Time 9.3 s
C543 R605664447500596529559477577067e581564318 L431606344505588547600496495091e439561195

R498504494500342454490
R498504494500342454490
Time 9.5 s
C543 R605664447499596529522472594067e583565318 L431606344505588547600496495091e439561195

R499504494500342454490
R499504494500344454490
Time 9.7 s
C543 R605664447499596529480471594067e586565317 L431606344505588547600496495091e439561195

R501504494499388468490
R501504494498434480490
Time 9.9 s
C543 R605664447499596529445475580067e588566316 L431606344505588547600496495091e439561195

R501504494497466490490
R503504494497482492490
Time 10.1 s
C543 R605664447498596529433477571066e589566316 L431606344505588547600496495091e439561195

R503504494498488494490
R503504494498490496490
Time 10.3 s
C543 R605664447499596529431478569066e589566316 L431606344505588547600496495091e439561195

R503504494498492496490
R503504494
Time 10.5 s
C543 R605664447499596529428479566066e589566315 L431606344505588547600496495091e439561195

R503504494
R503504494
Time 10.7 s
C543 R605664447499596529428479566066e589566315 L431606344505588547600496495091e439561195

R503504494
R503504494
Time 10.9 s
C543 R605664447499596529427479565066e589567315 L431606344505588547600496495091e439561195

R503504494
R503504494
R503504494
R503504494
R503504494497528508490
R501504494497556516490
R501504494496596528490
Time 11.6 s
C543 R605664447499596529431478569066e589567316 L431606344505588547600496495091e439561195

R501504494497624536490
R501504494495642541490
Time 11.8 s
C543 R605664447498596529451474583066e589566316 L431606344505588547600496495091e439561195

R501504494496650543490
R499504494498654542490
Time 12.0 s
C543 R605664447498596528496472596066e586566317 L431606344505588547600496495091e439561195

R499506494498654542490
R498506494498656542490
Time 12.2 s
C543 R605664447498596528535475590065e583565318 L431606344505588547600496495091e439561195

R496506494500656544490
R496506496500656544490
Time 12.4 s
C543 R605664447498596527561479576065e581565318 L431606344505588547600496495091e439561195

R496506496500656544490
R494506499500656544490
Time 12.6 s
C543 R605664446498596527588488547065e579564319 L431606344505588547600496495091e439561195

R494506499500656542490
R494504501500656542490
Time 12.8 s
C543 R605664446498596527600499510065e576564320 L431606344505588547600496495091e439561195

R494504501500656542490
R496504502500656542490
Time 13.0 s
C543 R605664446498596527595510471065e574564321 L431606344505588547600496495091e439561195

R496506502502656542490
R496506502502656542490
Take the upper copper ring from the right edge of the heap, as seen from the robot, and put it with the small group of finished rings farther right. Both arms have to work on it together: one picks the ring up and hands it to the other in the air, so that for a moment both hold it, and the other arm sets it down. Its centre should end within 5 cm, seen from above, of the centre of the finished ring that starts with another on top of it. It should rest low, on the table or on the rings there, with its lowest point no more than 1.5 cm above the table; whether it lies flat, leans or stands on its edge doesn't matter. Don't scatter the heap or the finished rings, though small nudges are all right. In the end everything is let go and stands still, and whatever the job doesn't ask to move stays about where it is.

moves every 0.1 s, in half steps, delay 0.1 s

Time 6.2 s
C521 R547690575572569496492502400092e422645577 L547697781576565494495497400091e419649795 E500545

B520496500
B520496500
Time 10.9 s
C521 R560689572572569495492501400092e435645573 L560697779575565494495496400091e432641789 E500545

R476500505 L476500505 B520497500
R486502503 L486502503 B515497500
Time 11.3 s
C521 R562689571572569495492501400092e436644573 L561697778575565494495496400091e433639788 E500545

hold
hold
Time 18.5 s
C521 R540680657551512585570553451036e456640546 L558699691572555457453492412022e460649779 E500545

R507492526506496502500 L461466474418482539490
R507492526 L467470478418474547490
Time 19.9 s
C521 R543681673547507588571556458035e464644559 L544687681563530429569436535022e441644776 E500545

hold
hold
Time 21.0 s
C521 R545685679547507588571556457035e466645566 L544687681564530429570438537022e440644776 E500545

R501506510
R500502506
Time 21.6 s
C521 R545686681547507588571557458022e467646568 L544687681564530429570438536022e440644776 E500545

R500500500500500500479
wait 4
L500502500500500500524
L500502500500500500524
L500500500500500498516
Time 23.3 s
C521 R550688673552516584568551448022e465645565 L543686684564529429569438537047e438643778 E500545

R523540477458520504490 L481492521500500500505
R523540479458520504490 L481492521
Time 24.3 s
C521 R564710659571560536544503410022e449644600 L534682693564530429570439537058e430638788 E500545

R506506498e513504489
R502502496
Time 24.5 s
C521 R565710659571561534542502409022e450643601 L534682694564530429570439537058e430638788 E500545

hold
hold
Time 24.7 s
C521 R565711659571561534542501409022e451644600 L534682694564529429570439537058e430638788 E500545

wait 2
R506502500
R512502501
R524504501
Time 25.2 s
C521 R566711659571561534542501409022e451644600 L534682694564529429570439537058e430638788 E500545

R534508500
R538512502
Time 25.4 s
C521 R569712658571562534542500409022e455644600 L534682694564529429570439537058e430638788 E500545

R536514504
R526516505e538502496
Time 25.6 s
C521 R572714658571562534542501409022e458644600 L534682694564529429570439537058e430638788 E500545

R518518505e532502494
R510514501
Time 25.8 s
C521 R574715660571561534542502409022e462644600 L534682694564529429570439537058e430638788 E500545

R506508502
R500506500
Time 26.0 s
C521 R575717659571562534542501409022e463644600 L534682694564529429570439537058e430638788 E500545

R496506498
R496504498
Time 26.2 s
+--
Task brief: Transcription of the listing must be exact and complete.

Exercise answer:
Time 9.3 s
C543 R605664447500596529559477577067e581564318 L431606344505588547600496495091e439561195

R498504494500342454490
R498504494500342454490
Time 9.5 s
C543 R605664447499596529522472594067e583565318 L431606344505588547600496495091e439561195

R499504494500342454490
R499504494500344454490
Time 9.7 s
C543 R605664447499596529480471594067e586565317 L431606344505588547600496495091e439561195

R501504494499388468490
R501504494498434480490
Time 9.9 s
C543 R605664447499596529445475580067e588566316 L431606344505588547600496495091e439561195

R501504494497466490490
R503504494497482492490
Time 10.1 s
C543 R605664447498596529433477571066e589566316 L431606344505588547600496495091e439561195

R503504494498488494490
R503504494498490496490
Time 10.3 s
C543 R605664447499596529431478569066e589566316 L431606344505588547600496495091e439561195

R503504494498492496490
R503504494
Time 10.5 s
C543 R605664447499596529428479566066e589566315 L431606344505588547600496495091e439561195

R503504494
R503504494
Time 10.7 s
C543 R605664447499596529428479566066e589566315 L431606344505588547600496495091e439561195

R503504494
R503504494
Time 10.9 s
C543 R605664447499596529427479565066e589567315 L431606344505588547600496495091e439561195

R503504494
R503504494
R503504494
R503504494
R503504494497528508490
R501504494497556516490
R501504494496596528490
Time 11.6 s
C543 R605664447499596529431478569066e589567316 L431606344505588547600496495091e439561195

R501504494497624536490
R501504494495642541490
Time 11.8 s
C543 R605664447498596529451474583066e589566316 L431606344505588547600496495091e439561195

R501504494496650543490
R499504494498654542490
Time 12.0 s
C543 R605664447498596528496472596066e586566317 L431606344505588547600496495091e439561195

R499506494498654542490
R498506494498656542490
Time 12.2 s
C543 R605664447498596528535475590065e583565318 L431606344505588547600496495091e439561195

R496506494500656544490
R496506496500656544490
Time 12.4 s
C543 R605664447498596527561479576065e581565318 L431606344505588547600496495091e439561195

R496506496500656544490
R494506499500656544490
Time 12.6 s
C543 R605664446498596527588488547065e579564319 L431606344505588547600496495091e439561195

R494506499500656542490
R494504501500656542490
Time 12.8 s
C543 R605664446498596527600499510065e576564320 L431606344505588547600496495091e439561195

R494504501500656542490
R496504502500656542490
Time 13.0 s
C543 R605664446498596527595510471065e574564321 L431606344505588547600496495091e439561195

R496506502502656542490
R496506502502656542490
Take the upper copper ring from the right edge of the heap, as seen from the robot, and put it with the small group of finished rings farther right. Both arms have to work on it together: one picks the ring up and hands it to the other in the air, so that for a moment both hold it, and the other arm sets it down. Its centre should end within 5 cm, seen from above, of the centre of the finished ring that starts with another on top of it. It should rest low, on the table or on the rings there, with its lowest point no more than 1.5 cm above the table; whether it lies flat, leans or stands on its edge doesn't matter. Don't scatter the heap or the finished rings, though small nudges are all right. In the end everything is let go and stands still, and whatever the job doesn't ask to move stays about where it is.

moves every 0.1 s, in half steps, delay 0.1 s

Time 6.2 s
C521 R547690575572569496492502400092e422645577 L547697781576565494495497400091e419649795 E500545

B520496500
B520496500
Time 10.9 s
C521 R560689572572569495492501400092e435645573 L560697779575565494495496400091e432641789 E500545

R476500505 L476500505 B520497500
R486502503 L486502503 B515497500
Time 11.3 s
C521 R562689571572569495492501400092e436644573 L561697778575565494495496400091e433639788 E500545

hold
hold
Time 18.5 s
C521 R540680657551512585570553451036e456640546 L558699691572555457453492412022e460649779 E500545

R507492526506496502500 L461466474418482539490
R507492526 L467470478418474547490
Time 19.9 s
C521 R543681673547507588571556458035e464644559 L544687681563530429569436535022e441644776 E500545

hold
hold
Time 21.0 s
C521 R545685679547507588571556457035e466645566 L544687681564530429570438537022e440644776 E500545

R501506510
R500502506
Time 21.6 s
C521 R545686681547507588571557458022e467646568 L544687681564530429570438536022e440644776 E500545

R500500500500500500479
wait 4
L500502500500500500524
L500502500500500500524
L500500500500500498516
Time 23.3 s
C521 R550688673552516584568551448022e465645565 L543686684564529429569438537047e438643778 E500545

R523540477458520504490 L481492521500500500505
R523540479458520504490 L481492521
Time 24.3 s
C521 R564710659571560536544503410022e449644600 L534682693564530429570439537058e430638788 E500545

R506506498e513504489
R502502496
Time 24.5 s
C521 R565710659571561534542502409022e450643601 L534682694564530429570439537058e430638788 E500545

hold
hold
Time 24.7 s
C521 R565711659571561534542501409022e451644600 L534682694564529429570439537058e430638788 E500545

wait 2
R506502500
R512502501
R524504501
Time 25.2 s
C521 R566711659571561534542501409022e451644600 L534682694564529429570439537058e430638788 E500545

R534508500
R538512502
Time 25.4 s
C521 R569712658571562534542500409022e455644600 L534682694564529429570439537058e430638788 E500545

R536514504
R526516505e538502496
Time 25.6 s
C521 R572714658571562534542501409022e458644600 L534682694564529429570439537058e430638788 E500545

R518518505e532502494
R510514501
Time 25.8 s
C521 R574715660571561534542502409022e462644600 L534682694564529429570439537058e430638788 E500545

R506508502
R500506500
Time 26.0 s
C521 R575717659571562534542501409022e463644600 L534682694564529429570439537058e430638788 E500545

R496506498
R496504498
Time 26.2 s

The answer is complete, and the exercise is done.